The greater point is the fact that He was doing all of that… in the very middle of one of the most painful experiences of my life. (Trigeminal Neuralgia was a beast- it takes first place in the race of pain for me).
In my most helpless state, experiencing unrelenting pain, God met me. He touched my heart, my mind, and my soul, and brought healing and refreshment to my bones. He spoke words of wisdom and revelation to my heart, and encouraged my spirit.
Many hours and contractions later, I felt Sadie Rae leave my body and enter this uncertain world. I was terrified, overwhelmed, relieved, and excited all at the same time.
And in that exact moment that I felt this shift in my body, I felt a distinct shift in the Spirit.
God had healed my heart and I was, once again, one with Him.
In a moment I was completely undone by the enormous love in my heart for this baby.
Yet somehow God loves me even more.
I’ve thought many times since then I don’t think it could ever be possible for me to love another this deeply. I asked my husband just a few days ago if he thought it would be possible for me to love another child this much, and he said “well, I am sure God expands your heart each time, but it is also true that she will always be your firstborn,”

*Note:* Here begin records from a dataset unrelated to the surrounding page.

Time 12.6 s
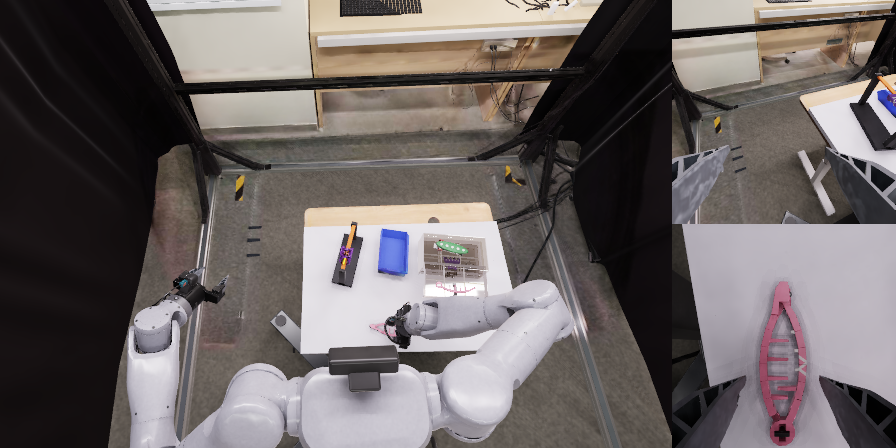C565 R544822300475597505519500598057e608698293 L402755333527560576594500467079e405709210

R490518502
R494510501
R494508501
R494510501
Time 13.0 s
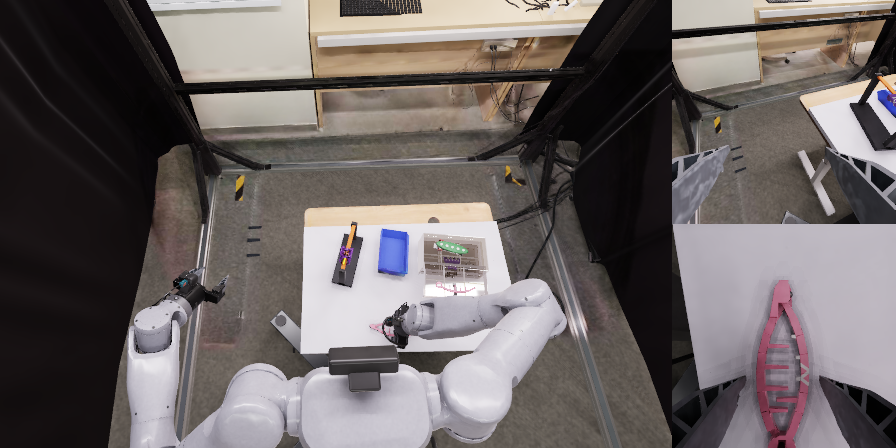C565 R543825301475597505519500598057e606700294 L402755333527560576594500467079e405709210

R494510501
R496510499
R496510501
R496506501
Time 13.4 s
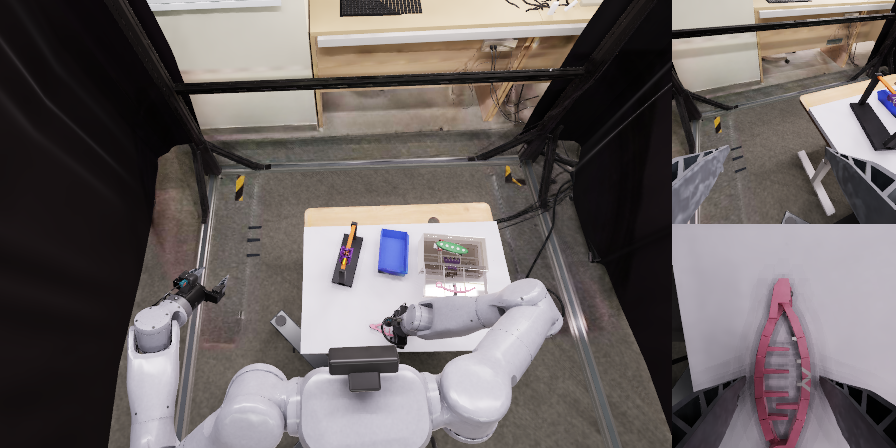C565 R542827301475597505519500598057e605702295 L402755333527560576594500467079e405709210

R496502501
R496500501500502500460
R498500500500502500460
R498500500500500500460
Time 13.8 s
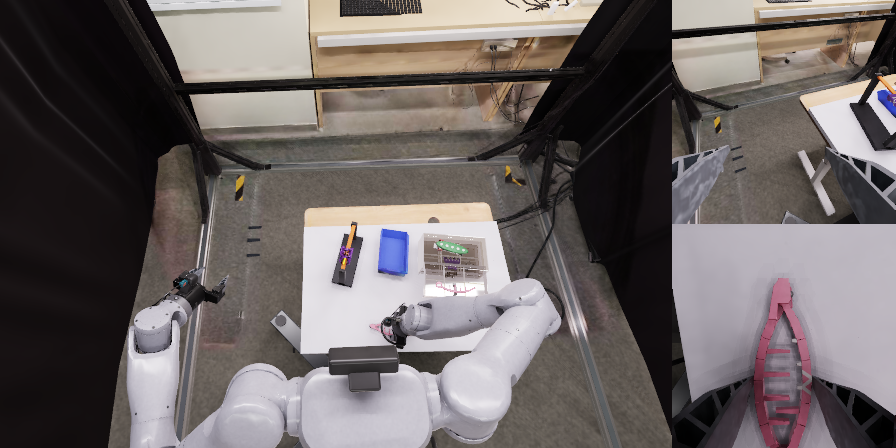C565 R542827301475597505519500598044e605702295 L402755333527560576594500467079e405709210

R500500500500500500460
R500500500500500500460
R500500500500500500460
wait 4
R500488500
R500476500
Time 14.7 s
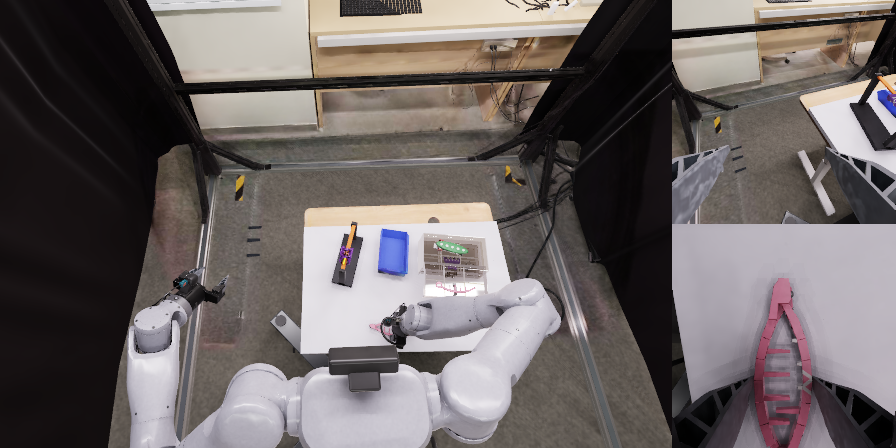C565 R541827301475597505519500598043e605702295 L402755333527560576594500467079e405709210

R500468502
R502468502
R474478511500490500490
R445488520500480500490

With tears in my eyes, I replied, “yes, and she will always be the one that brought me back to the Lord.”
And that is the story of my Sadie Rae. I believe it is truly a testimony of her life―that God will use her little life to restore those who feel lost, bring hope to those who are hopeless, and light a fire in the hearts of those who were once in love with Him but have drifted away.
To my sweet Sadie Rae, the one who changed my life and brought healing and freedom to my entire being, thank you. You brought life and light into my world, and I am undone by your beauty and your gentle spirit.